Place the tubes of denatured pool on ice and 990 microliters of pre-chilled HT1 hybridization buffer. Then aliquot 300 microliters of denatured pool into a new 1.5 milliliter tube. And add 300 microliters of pre-chilled HT1 to obtain a ten picomolar final library pool.
In parallel, mix 10 nanomolar of fixed control library in a two microliter volume with 3 microliters of 10 millimolar tris HCl in a 1.5 milliliter tube. Add five microliters of 0.2 newtons sodium hydroxide and vortex briefly. After spinning down, incubate for five minutes at room temperature to denature the diluted fix.
After the incubation, place the tube on ice and add 990 microliters of pre-chilled HT1. Now, aliquot 100 microliters of denatured fix in a new 1.5 milliliter tube and add 300 microliters of pre-chilled HT1 to obtain a 10 picomolar final concentration of fix. Finally, in a new 1.5 milliliter tube, mix 510 microliters of denatured library pool with 90 microliters of denatured fixed library, thus obtaining a final 10 picomolar pool with 15%of fix control to be sequenced.

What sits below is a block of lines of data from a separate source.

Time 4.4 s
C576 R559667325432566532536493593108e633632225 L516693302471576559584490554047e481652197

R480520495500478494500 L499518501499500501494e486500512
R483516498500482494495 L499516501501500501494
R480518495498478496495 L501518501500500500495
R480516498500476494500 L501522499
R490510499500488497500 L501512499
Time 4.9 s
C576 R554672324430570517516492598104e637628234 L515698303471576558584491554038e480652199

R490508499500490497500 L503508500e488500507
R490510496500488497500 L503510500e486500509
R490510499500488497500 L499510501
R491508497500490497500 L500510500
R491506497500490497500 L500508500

This image shows the analysis of 3498, 2989, and 4103 clusters of recurrent MLV integration sites in hematopoietic stem progenitor cells, erythroid progenitors and myeloid progenitors respectively. In each cell population, greater than 95%of MLV clusters overlapped with epigenetically defined enhancers and promoters. Cell specific MLV targeted regions were highly acetylated and associated with cell specific expression of the targeted gene.

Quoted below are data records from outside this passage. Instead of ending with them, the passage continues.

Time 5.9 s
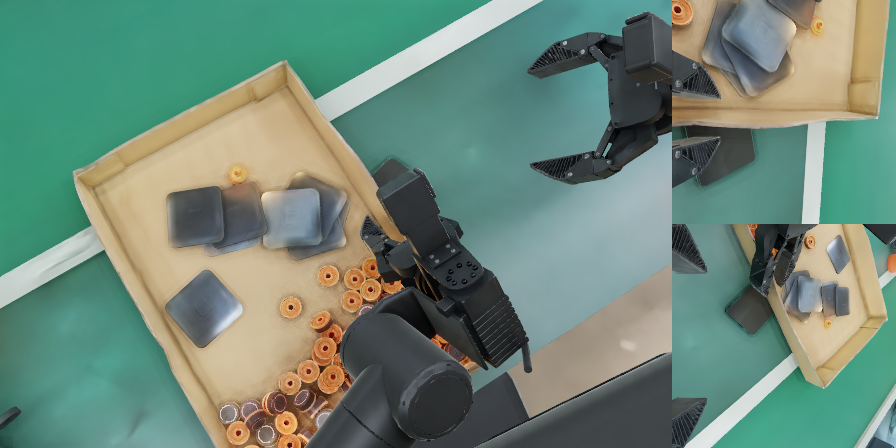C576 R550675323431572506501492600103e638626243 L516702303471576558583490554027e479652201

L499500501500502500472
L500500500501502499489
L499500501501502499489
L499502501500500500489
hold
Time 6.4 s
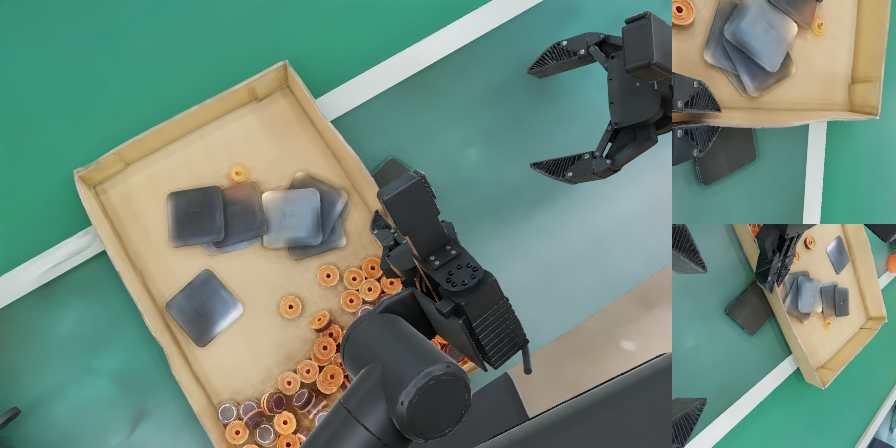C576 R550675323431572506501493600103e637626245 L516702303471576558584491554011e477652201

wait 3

Examples are the promoter of HSP specific SPINK2 gene. The locus control region containing potent enhancers of the erythroid specific beta-like globin genes. Enhancers located upstream of the NPP specific LYZ gene.
Luciferase reporter assays validated the subset of cell specific MLV targeted enhancers in EPP and MPP. Erythroid specific MLV targeted regions had higher activity in EPP than in MPP and vice versa, confirming that MLV identifies cell specific enhancers possibly controlling the expression of nearby genes. Once mastered, this technique can be done in on week if it's performed properly.
While attempting this procedure, it's important to remember to maximize the frequency of transduced cells for optimal integration site retrieval. After watching this video, you should have a good understanding of how to map viral integration sites by first adjusting the genomic DNA then ligating the genomic fragments with a DNA linker followed by amplifying the host genome viral junction via LM PCR and lastly deep sequencing the amplicon library.